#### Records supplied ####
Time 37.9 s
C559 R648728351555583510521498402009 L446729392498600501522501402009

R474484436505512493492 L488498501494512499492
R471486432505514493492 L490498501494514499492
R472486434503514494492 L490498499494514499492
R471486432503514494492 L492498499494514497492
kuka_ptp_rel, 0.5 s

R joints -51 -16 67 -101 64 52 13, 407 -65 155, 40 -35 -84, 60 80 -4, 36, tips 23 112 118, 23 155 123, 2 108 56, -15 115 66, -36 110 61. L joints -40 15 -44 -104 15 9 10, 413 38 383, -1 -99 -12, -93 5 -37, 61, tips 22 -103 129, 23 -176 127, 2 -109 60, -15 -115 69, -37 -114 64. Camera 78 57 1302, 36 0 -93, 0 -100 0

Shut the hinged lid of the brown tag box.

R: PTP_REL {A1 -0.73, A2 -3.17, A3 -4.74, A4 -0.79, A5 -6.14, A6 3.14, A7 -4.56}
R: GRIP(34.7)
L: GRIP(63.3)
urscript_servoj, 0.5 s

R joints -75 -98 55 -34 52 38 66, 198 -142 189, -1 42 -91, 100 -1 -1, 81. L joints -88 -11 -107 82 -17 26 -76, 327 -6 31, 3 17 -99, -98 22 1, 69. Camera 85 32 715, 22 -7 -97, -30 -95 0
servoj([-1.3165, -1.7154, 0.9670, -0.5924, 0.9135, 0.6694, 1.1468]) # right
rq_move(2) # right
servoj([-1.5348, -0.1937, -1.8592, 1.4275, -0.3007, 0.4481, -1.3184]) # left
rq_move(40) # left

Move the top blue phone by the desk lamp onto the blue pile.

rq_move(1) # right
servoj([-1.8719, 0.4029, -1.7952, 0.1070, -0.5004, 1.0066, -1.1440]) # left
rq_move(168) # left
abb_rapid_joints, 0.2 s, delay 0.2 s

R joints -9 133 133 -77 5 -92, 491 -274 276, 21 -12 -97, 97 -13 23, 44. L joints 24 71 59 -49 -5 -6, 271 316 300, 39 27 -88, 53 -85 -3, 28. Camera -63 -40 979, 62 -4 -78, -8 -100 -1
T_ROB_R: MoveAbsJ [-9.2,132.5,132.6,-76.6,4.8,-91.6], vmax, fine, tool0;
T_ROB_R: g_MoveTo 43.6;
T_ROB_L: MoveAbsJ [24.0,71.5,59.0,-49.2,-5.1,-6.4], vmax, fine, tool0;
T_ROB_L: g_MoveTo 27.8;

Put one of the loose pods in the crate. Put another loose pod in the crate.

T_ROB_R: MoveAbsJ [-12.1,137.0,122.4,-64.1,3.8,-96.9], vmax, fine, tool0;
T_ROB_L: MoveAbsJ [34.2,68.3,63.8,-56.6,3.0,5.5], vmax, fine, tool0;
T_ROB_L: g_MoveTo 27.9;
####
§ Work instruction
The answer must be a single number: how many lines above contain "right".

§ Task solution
3